How to profile Rust code

Profiling tells you where time actually goes, not where you think it goes. Learn the difference between sampling and instrumentation, how to use cargo flamegraph and samply, and how to read the picture you get back.

Where the time actually goes

You compile a Rust program with --release. You expect it to run at the speed of light. Instead, it crawls. You blame the standard library. You blame the allocator. The truth is usually simpler. A tight loop is allocating memory on every iteration. A recursive function is recalculating the same value. A network handler is blocking on a synchronous read. Rust gives you zero-cost abstractions, but it does not magically rewrite bad algorithms. You have to find the bottleneck first.

Profiling is how you find it. The most common approach is sampling. A sampling profiler runs your program and interrupts it thousands of times per second. Each time it interrupts, it records the current call stack. After the program finishes, it counts how many times each function appeared. The function that shows up most often is consuming the most CPU cycles. Think of it like taking a photograph of a busy factory floor every second. If the assembly line appears in ninety percent of the photos, that is where the work is happening. Instrumentation profilers exist too. They wrap every function call to record exact entry and exit times. They are more precise but slow down your program enough to distort the results. For finding performance bottlenecks, sampling is the right tool.

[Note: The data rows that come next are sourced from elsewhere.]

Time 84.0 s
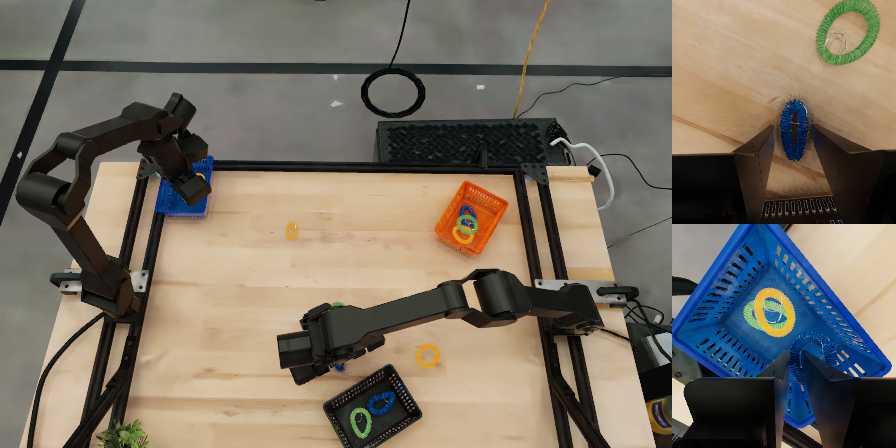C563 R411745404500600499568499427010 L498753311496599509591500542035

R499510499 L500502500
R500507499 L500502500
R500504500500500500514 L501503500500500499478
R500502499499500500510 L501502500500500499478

Trust the sample count. The widest bar on the graph is your problem.

Build for profiling, not just release

Before you run any profiler, your binary needs the right shape. Profiling a debug build is useless. Debug builds skip optimizations, leave bounds checks in place, and generate completely different assembly. You will measure overhead that vanishes in production. You need release optimizations combined with debug symbols. Debug symbols map raw memory addresses back to function names. Without them, your profiler shows you hexadecimal gibberish instead of calculate_trajectory.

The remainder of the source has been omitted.